IActorStateMigration is the right tool when the migration is fully within
one actor's boundary:

• The actor's persisted state proto needs a field recomputed (e.g., a derived
  field's algorithm changed).
• One-time hygiene: ID format normalization, case folding, trimming.
• Internal counter rebuild from existing state.

These work because:

• Cost is paid on first activation per actor — cold actors stay un-migrated.
• Orleans single-activation gives serial execution per actor.
• No cross-actor coordination is needed.
• Idempotent via a state_schema_version field carried in the runtime
  envelope (RuntimeActorIdentity.state_schema_version from Adopt AgentKind + Kind Registry for runtime actor identity #498).

Doctrinal test for "is this a lazy-migration case": the new state can be
derived from the old state alone, in pure code, without re-reading any
events.

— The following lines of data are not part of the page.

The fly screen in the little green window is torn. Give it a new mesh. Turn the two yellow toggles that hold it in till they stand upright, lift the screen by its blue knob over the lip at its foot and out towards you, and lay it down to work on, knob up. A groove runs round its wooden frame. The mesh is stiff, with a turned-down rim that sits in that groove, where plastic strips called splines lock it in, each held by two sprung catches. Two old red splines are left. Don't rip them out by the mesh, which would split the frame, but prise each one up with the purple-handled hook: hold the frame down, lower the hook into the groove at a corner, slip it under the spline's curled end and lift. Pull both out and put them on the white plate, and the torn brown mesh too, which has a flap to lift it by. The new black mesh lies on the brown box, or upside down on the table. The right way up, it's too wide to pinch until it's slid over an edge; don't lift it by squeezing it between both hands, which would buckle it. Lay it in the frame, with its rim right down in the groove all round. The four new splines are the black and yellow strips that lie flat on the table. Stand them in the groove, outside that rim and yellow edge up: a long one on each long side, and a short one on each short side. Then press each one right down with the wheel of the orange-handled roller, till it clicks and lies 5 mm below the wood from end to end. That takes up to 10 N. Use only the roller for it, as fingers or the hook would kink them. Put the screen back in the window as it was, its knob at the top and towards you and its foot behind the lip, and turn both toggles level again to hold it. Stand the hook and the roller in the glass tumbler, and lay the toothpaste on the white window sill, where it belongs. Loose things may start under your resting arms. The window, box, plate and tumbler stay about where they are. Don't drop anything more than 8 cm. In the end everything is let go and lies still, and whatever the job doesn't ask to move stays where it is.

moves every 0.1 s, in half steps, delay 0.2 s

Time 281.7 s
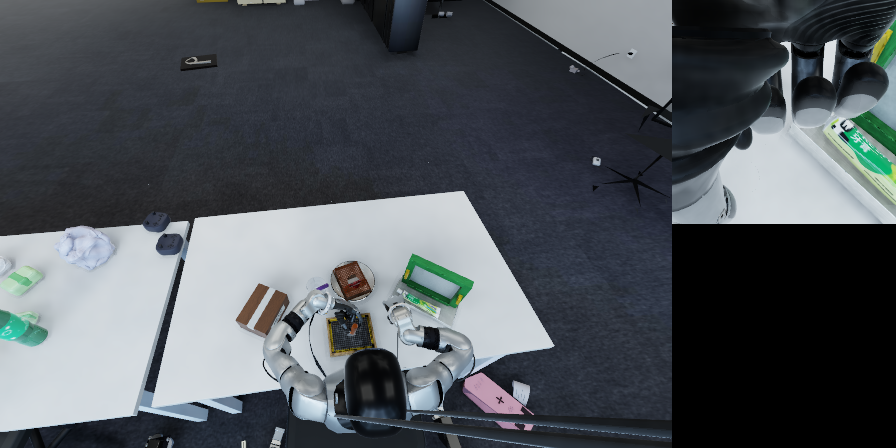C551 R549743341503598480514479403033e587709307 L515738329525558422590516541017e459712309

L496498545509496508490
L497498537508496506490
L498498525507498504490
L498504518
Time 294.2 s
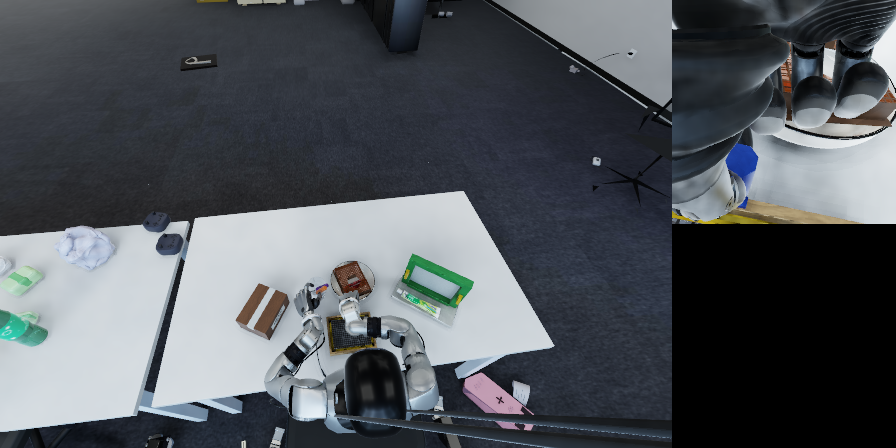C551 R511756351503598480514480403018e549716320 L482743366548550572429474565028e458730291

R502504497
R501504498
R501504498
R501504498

If you need events, it's a projection rebuild, not a lazy migration.

Proposed contract (sketch — not landing now)

public interface IActorStateMigration<TState>
{
    int FromStateVersion { get; }
    int ToStateVersion { get; }
    TState Apply(TState state);
}

Run from RuntimeActorGrain.OnActivateAsync after state load:

1. Read Identity.state_schema_version from the runtime envelope.
2. While there is a registered migration with FromStateVersion == current,
   apply it; advance.
3. Persist the new state with the new state_schema_version before
   processing any command.
4. If migration throws, fail activation explicitly — do not swallow.

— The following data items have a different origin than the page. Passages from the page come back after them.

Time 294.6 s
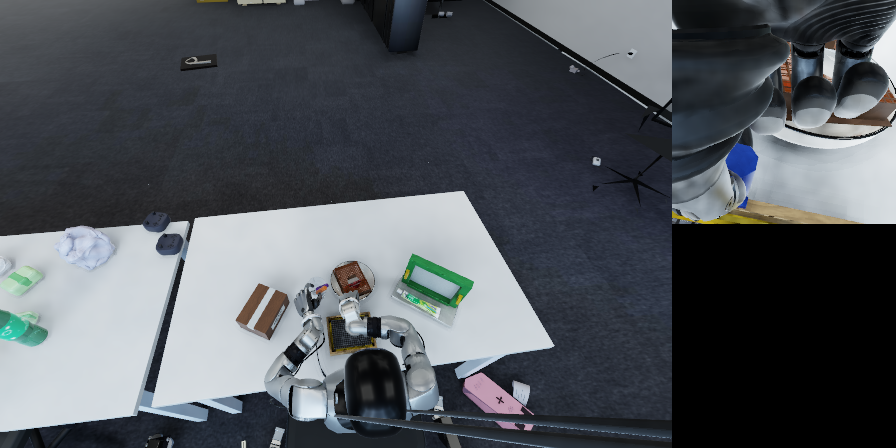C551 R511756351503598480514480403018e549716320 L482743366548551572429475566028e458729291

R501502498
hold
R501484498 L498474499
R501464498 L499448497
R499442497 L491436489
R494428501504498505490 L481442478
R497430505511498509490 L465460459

Constraints (locked at the contract level, enforced by CI guard):

• Pure function of input state. No I/O, no other-actor calls, no
  random / time-dependent inputs.
• Idempotent — applying twice must yield the same result.
• Total — must not throw on any well-formed historical state.
• Migrations form a chain (v1→v2, v2→v3); skipping is forbidden.
• Zero-dependency constructor: implementations may not depend on
  IServiceProvider, any IClient*, any *Async* service, ITimeService,
  IRandom, or anything that performs I/O. CI guard scans constructor
  parameters of IActorStateMigration implementations and fails the build
  on violations. This is the structural defense against drift toward a
  "general-purpose data transformation framework".

state_schema_version placement (resolved)

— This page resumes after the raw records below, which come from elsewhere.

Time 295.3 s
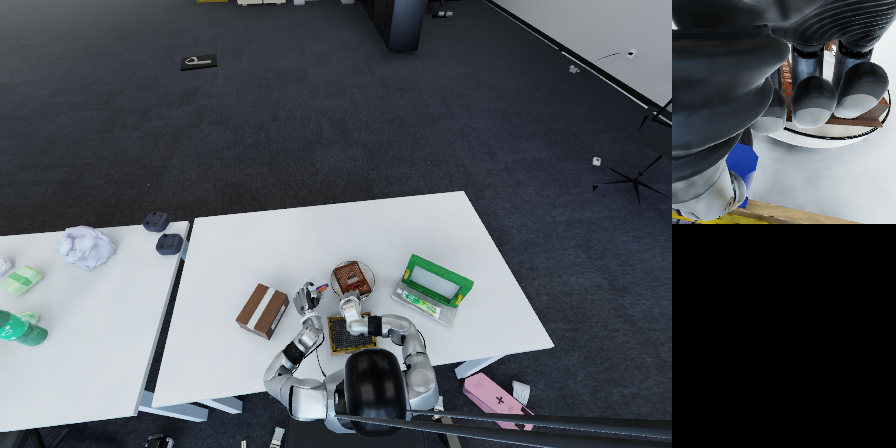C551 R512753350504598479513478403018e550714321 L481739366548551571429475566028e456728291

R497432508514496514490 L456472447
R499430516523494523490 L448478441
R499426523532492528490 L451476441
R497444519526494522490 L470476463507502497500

Resolved via companion ADR actor-state-version-placement (co-issued with
#498):

• Lives on the runtime envelope (RuntimeActorIdentity.state_schema_version
  per Adopt AgentKind + Kind Registry for runtime actor identity #498), not on business state protos.
• Business state protos remain pure domain artifacts. Migration concern does
  not leak into them.
• Migration registration keys on (state_proto_descriptor, from, to);
  runtime reads version from the envelope.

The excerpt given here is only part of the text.